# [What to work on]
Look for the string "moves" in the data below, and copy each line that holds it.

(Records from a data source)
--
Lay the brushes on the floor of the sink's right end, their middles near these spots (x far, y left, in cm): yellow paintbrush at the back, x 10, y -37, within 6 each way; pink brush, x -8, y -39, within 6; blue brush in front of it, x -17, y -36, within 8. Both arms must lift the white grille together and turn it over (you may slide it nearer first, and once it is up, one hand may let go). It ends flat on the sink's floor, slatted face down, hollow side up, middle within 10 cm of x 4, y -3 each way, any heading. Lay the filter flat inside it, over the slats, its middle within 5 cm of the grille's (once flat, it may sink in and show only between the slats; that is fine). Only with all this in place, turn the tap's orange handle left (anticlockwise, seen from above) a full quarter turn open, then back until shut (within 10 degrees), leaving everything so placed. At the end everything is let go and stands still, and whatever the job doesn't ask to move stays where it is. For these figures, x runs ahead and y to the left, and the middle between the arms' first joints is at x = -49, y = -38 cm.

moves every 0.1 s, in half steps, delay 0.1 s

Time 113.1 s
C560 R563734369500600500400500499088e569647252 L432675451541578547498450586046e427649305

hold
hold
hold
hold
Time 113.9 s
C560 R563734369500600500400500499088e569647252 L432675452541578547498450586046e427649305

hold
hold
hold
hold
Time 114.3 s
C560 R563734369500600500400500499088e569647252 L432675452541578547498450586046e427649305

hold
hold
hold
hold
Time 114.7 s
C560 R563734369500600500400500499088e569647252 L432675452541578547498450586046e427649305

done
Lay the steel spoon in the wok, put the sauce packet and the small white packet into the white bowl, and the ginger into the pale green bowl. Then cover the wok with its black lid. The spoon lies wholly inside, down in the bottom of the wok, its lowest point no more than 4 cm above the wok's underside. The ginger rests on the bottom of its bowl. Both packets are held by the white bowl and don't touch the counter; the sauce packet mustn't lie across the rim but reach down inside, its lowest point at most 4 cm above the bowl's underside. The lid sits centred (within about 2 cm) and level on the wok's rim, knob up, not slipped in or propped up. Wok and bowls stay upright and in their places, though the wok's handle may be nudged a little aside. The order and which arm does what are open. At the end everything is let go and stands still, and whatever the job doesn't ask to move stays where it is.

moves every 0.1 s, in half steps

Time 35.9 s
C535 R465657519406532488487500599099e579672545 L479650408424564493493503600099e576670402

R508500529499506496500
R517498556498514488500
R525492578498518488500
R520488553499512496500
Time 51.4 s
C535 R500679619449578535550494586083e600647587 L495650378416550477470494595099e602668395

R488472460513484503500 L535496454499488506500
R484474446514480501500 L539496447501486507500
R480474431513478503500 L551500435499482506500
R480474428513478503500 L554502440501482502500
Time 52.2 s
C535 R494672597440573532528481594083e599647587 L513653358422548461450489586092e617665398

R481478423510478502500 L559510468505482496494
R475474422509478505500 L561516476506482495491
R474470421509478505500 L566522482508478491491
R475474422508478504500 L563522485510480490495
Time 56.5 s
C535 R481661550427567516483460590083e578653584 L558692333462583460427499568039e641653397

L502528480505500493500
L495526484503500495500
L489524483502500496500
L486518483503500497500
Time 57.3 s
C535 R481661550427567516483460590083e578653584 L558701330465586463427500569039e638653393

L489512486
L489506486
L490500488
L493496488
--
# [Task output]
moves every 0.1 s, in half steps, delay 0.1 s
moves every 0.1 s, in half steps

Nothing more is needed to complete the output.